According to a tenth aspect of the present invention, there is provided the wireless communication system as described in the ninth aspect, wherein the data request interval control portion of the maneuvering gear controls the transmitting interval of the data request signal into a plurality of steps corresponding to the power source voltage data included in the data signal when detecting failsafe data from the data signal.

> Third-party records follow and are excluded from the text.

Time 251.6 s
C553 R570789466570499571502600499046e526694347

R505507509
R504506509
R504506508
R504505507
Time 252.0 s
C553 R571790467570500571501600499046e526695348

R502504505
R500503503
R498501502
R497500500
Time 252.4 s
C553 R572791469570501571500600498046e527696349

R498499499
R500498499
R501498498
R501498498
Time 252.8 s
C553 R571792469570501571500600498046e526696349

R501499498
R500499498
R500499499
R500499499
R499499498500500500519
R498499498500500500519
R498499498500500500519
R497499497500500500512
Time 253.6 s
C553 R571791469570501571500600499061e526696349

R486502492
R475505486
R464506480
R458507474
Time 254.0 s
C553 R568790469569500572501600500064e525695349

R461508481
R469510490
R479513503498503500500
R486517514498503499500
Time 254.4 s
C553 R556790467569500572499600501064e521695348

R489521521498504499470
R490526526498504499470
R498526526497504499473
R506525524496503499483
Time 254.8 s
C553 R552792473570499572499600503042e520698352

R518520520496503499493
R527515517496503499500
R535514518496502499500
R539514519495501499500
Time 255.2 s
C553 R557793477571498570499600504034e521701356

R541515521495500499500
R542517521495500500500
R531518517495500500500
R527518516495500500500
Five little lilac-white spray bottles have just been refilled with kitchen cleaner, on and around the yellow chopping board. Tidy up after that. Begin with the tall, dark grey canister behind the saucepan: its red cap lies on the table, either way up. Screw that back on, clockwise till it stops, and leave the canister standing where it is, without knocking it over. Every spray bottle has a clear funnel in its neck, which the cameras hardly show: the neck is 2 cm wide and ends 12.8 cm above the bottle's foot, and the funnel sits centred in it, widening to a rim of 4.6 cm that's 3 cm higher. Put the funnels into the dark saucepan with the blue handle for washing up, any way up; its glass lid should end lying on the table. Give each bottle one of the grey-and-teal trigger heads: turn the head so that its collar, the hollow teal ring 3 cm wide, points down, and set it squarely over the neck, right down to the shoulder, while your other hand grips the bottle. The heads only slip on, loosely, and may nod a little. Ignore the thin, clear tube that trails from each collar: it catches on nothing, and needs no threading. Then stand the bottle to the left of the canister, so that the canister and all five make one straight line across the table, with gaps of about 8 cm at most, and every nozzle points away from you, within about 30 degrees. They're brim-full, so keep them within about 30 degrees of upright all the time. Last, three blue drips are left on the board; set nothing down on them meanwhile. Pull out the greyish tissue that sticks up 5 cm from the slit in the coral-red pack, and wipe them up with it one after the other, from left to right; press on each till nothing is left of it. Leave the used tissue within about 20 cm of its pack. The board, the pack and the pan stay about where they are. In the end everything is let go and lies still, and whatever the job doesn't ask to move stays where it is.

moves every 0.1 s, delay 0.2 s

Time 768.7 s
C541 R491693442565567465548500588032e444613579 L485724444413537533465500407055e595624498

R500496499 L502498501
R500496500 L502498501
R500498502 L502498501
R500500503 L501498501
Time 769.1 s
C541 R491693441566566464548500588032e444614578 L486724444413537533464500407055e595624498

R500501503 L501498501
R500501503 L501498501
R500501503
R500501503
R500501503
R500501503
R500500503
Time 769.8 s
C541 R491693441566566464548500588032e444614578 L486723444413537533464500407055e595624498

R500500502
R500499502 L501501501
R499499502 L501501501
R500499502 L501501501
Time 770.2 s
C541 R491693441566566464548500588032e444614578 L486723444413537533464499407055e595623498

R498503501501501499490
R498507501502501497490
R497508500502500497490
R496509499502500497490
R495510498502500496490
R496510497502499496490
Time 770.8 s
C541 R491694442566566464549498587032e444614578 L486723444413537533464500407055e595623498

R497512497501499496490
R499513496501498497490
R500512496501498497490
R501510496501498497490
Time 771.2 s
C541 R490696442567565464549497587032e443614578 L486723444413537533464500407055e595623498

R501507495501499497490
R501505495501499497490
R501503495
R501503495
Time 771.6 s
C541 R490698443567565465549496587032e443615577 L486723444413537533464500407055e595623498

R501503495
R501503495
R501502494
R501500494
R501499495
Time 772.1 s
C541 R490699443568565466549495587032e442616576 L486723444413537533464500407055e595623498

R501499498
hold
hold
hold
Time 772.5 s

Advantageous Effects of Invention

Because the present invention has the above configuration, the power consumption of the controlled object side communication device is reduced, and available time of the radio control system can be extended. Further, by lengthening the transmitting interval of the data request signal after the battery failsafe function works, the power source voltage can be maintained. Thereby, the time until the controlled object is stopped in a safe place can be secured enough.
Further, because the alarm portion installed in the maneuvering gear works, an operator can intuitively confirm that the controlled object side power source voltage is reduced.
These and other objects, features, and advantages of the present invention will become more apparent upon reading of the following detailed description along with the accompanied drawings.

BRIEF DESCRIPTION OF DRAWINGS

FIG. 1 is a block diagram showing a configuration example of a wireless communication system;

FIG. 2 is a flowchart showing a processing flow of the wireless communication system upon data request;

FIGS. 3A to 3C are a timing chart showing an example of communication behavior of the wireless communication system;

FIG. 4 is a block diagram showing a configuration example of another embodiment of a maneuvering gear; and

FIG. 5 is a block diagram showing a configuration example of a conventional controlled object side communication device.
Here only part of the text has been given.